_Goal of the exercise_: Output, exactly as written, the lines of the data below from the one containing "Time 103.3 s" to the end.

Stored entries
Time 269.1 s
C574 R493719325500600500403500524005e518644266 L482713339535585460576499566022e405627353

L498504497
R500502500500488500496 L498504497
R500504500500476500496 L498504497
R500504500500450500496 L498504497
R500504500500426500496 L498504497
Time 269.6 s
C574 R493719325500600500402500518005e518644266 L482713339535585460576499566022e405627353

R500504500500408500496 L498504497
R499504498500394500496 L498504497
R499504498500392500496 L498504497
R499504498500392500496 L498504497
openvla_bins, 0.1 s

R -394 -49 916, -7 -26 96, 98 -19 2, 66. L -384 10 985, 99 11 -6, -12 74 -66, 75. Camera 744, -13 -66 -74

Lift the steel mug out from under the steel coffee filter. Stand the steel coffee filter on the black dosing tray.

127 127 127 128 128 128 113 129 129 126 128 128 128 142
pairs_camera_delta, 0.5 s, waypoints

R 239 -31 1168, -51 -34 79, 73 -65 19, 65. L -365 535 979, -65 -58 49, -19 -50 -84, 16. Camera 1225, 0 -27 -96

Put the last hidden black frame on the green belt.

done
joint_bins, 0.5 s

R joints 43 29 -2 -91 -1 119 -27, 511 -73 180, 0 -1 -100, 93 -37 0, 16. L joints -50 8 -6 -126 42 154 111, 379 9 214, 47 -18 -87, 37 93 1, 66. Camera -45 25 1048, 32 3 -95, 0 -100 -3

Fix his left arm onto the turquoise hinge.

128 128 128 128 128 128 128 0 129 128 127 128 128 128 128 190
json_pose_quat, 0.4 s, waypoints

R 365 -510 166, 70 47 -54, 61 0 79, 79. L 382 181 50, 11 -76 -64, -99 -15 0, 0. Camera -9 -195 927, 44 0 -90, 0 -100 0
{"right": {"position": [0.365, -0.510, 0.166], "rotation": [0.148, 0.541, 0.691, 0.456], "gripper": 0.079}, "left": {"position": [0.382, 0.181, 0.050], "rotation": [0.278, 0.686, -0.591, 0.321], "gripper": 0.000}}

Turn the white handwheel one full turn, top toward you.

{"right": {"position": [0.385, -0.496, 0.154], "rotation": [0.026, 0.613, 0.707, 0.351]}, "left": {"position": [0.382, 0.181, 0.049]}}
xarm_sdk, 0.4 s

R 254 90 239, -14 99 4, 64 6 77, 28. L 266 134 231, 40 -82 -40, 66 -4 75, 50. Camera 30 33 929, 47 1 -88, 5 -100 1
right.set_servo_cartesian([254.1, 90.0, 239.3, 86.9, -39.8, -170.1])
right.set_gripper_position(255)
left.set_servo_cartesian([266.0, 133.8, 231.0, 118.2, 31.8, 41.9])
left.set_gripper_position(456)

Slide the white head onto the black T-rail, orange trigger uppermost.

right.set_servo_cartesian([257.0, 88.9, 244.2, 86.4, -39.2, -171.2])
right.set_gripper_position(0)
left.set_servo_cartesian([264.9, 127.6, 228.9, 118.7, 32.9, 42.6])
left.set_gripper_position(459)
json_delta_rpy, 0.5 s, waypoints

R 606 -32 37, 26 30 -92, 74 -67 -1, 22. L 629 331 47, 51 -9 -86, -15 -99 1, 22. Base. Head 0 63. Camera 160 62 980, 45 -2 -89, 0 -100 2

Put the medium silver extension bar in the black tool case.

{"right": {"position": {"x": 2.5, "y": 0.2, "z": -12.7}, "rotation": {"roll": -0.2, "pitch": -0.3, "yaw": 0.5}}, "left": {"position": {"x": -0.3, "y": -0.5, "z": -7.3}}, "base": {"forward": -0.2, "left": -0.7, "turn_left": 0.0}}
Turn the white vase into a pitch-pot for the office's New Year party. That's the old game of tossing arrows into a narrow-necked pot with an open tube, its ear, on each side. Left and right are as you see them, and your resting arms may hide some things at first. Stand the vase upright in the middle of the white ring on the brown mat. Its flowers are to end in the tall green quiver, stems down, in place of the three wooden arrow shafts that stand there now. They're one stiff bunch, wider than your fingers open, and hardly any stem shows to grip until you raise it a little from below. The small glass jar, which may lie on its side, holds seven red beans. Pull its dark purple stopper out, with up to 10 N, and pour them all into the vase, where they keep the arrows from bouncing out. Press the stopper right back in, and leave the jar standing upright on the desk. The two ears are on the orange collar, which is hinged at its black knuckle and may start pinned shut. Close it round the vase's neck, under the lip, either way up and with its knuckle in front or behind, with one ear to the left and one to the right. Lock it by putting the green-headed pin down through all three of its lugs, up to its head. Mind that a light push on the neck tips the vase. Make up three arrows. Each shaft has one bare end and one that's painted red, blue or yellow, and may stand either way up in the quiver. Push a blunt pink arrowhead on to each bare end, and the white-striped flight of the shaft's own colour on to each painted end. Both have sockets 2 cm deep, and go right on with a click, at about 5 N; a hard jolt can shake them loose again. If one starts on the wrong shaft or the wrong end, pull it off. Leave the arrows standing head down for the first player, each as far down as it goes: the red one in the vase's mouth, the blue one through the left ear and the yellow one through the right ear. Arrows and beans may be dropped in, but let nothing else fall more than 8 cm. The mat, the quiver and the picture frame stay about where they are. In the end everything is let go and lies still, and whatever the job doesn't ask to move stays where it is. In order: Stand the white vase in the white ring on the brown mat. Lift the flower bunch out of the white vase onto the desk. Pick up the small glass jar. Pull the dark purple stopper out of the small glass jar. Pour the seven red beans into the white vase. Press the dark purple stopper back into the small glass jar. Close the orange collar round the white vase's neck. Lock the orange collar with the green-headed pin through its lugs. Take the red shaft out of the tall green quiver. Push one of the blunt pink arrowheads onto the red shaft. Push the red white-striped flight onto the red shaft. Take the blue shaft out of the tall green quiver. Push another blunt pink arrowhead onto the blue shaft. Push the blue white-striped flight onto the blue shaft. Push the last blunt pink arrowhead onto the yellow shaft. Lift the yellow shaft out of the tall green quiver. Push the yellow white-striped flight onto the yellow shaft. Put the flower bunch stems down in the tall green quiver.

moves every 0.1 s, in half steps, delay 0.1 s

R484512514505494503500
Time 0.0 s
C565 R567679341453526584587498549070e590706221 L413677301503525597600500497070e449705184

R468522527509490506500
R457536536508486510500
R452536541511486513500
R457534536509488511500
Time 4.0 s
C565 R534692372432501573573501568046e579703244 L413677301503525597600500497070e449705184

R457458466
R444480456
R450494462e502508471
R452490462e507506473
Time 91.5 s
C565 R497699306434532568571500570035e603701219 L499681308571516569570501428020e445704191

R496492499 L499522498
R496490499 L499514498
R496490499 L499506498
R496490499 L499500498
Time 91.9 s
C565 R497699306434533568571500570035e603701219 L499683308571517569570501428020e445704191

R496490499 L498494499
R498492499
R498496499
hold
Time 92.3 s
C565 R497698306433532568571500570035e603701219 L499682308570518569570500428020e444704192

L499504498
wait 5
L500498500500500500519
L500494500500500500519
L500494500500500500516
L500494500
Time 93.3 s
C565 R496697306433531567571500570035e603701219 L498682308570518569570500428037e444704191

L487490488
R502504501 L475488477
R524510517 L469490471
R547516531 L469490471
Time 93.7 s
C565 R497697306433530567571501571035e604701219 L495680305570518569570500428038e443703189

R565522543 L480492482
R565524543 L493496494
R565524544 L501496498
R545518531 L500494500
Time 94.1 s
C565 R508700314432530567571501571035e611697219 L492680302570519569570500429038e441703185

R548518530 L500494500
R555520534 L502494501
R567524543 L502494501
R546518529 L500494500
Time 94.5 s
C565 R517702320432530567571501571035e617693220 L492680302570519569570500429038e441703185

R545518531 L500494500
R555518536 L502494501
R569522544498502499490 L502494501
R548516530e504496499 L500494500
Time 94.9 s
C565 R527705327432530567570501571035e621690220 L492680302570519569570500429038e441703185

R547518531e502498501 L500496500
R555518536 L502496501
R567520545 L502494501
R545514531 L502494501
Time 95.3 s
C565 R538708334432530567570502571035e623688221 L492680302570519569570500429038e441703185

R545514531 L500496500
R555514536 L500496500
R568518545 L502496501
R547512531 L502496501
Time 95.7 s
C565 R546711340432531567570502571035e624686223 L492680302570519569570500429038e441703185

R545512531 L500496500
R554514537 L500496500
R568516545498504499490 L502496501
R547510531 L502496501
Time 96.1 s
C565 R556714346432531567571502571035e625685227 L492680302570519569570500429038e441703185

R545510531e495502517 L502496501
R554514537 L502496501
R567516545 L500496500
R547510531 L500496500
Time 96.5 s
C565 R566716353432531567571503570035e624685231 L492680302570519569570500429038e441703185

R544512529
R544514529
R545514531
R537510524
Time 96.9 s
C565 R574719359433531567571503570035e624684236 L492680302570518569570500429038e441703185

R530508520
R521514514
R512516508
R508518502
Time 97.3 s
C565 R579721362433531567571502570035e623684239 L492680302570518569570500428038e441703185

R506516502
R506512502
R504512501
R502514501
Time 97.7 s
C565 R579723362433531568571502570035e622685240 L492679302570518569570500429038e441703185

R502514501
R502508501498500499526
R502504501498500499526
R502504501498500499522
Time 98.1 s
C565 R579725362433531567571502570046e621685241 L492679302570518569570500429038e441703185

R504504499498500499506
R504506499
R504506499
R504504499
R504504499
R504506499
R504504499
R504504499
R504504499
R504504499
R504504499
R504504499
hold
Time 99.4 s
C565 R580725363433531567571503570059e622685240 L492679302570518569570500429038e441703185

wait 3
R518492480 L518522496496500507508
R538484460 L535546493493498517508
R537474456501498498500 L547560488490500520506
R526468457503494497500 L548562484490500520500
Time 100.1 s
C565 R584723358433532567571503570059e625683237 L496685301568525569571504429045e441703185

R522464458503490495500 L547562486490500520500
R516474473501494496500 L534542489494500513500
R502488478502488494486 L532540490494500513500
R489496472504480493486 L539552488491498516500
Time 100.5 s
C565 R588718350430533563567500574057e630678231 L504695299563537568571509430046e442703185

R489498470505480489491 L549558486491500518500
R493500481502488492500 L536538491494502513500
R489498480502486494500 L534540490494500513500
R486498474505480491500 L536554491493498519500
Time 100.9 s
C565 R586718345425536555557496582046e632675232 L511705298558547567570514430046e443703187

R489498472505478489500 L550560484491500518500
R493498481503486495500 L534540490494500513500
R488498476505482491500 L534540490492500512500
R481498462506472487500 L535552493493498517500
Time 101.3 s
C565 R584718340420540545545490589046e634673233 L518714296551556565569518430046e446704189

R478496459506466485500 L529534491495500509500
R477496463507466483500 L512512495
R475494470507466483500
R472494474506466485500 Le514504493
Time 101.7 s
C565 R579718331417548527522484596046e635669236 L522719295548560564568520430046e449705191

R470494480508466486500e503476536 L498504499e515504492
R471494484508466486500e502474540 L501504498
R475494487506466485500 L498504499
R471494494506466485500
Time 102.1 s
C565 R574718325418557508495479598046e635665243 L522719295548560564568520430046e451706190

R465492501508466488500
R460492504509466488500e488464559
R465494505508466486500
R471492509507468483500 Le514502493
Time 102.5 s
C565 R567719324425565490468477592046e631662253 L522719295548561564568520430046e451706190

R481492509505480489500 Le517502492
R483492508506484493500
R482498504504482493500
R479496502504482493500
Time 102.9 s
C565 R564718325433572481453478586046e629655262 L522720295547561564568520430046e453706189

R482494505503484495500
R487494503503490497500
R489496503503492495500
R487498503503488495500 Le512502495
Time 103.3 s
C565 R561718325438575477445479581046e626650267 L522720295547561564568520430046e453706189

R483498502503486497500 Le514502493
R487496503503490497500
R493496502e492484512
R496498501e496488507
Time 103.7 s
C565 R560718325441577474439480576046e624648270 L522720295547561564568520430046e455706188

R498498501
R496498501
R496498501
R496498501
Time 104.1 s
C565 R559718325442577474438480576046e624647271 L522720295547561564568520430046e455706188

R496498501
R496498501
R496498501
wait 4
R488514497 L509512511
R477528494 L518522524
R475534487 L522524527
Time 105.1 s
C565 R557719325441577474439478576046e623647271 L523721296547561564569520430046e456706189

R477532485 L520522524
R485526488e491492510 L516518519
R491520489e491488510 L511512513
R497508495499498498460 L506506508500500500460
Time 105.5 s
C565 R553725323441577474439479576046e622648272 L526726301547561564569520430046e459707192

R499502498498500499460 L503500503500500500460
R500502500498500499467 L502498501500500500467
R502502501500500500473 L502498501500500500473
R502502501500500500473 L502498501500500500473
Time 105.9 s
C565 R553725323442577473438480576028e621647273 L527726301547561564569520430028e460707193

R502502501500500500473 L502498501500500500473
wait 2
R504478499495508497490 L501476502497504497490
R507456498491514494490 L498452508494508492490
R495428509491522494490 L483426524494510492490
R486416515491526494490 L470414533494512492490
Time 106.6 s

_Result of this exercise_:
Time 103.3 s
C565 R561718325438575477445479581046e626650267 L522720295547561564568520430046e453706189

R483498502503486497500 Le514502493
R487496503503490497500
R493496502e492484512
R496498501e496488507
Time 103.7 s
C565 R560718325441577474439480576046e624648270 L522720295547561564568520430046e455706188

R498498501
R496498501
R496498501
R496498501
Time 104.1 s
C565 R559718325442577474438480576046e624647271 L522720295547561564568520430046e455706188

R496498501
R496498501
R496498501
wait 4
R488514497 L509512511
R477528494 L518522524
R475534487 L522524527
Time 105.1 s
C565 R557719325441577474439478576046e623647271 L523721296547561564569520430046e456706189

R477532485 L520522524
R485526488e491492510 L516518519
R491520489e491488510 L511512513
R497508495499498498460 L506506508500500500460
Time 105.5 s
C565 R553725323441577474439479576046e622648272 L526726301547561564569520430046e459707192

R499502498498500499460 L503500503500500500460
R500502500498500499467 L502498501500500500467
R502502501500500500473 L502498501500500500473
R502502501500500500473 L502498501500500500473
Time 105.9 s
C565 R553725323442577473438480576028e621647273 L527726301547561564569520430028e460707193

R502502501500500500473 L502498501500500500473
wait 2
R504478499495508497490 L501476502497504497490
R507456498491514494490 L498452508494508492490
R495428509491522494490 L483426524494510492490
R486416515491526494490 L470414533494512492490
Time 106.6 s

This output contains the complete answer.